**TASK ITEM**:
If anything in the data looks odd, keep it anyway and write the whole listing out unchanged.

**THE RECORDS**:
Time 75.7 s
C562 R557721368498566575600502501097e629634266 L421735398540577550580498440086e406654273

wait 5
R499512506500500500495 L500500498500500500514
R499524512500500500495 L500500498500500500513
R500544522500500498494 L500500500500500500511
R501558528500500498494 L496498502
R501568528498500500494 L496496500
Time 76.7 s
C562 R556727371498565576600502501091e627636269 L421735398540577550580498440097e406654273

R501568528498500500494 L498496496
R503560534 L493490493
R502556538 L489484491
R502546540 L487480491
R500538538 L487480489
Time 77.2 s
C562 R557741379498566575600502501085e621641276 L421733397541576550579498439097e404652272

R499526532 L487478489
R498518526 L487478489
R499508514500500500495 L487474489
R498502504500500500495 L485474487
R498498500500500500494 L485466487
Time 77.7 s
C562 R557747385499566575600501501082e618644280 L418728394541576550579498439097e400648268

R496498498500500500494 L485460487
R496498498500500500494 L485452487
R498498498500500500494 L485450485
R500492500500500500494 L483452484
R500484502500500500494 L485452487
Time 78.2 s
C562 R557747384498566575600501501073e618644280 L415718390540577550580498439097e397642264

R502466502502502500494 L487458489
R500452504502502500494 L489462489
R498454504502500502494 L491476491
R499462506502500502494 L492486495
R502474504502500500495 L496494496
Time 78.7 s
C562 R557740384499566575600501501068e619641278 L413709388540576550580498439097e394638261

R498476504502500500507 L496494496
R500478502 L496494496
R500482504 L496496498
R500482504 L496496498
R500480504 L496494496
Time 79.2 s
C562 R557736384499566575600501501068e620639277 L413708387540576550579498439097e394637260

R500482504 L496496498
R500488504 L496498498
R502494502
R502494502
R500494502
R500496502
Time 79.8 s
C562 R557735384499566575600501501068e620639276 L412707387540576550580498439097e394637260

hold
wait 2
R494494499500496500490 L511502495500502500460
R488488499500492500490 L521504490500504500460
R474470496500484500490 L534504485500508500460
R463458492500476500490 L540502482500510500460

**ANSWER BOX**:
Time 75.7 s
C562 R557721368498566575600502501097e629634266 L421735398540577550580498440086e406654273

wait 5
R499512506500500500495 L500500498500500500514
R499524512500500500495 L500500498500500500513
R500544522500500498494 L500500500500500500511
R501558528500500498494 L496498502
R501568528498500500494 L496496500
Time 76.7 s
C562 R556727371498565576600502501091e627636269 L421735398540577550580498440097e406654273

R501568528498500500494 L498496496
R503560534 L493490493
R502556538 L489484491
R502546540 L487480491
R500538538 L487480489
Time 77.2 s
C562 R557741379498566575600502501085e621641276 L421733397541576550579498439097e404652272

R499526532 L487478489
R498518526 L487478489
R499508514500500500495 L487474489
R498502504500500500495 L485474487
R498498500500500500494 L485466487
Time 77.7 s
C562 R557747385499566575600501501082e618644280 L418728394541576550579498439097e400648268

R496498498500500500494 L485460487
R496498498500500500494 L485452487
R498498498500500500494 L485450485
R500492500500500500494 L483452484
R500484502500500500494 L485452487
Time 78.2 s
C562 R557747384498566575600501501073e618644280 L415718390540577550580498439097e397642264

R502466502502502500494 L487458489
R500452504502502500494 L489462489
R498454504502500502494 L491476491
R499462506502500502494 L492486495
R502474504502500500495 L496494496
Time 78.7 s
C562 R557740384499566575600501501068e619641278 L413709388540576550580498439097e394638261

R498476504502500500507 L496494496
R500478502 L496494496
R500482504 L496496498
R500482504 L496496498
R500480504 L496494496
Time 79.2 s
C562 R557736384499566575600501501068e620639277 L413708387540576550579498439097e394637260

R500482504 L496496498
R500488504 L496498498
R502494502
R502494502
R500494502
R500496502
Time 79.8 s
C562 R557735384499566575600501501068e620639276 L412707387540576550580498439097e394637260

hold
wait 2
R494494499500496500490 L511502495500502500460
R488488499500492500490 L521504490500504500460
R474470496500484500490 L534504485500508500460
R463458492500476500490 L540502482500510500460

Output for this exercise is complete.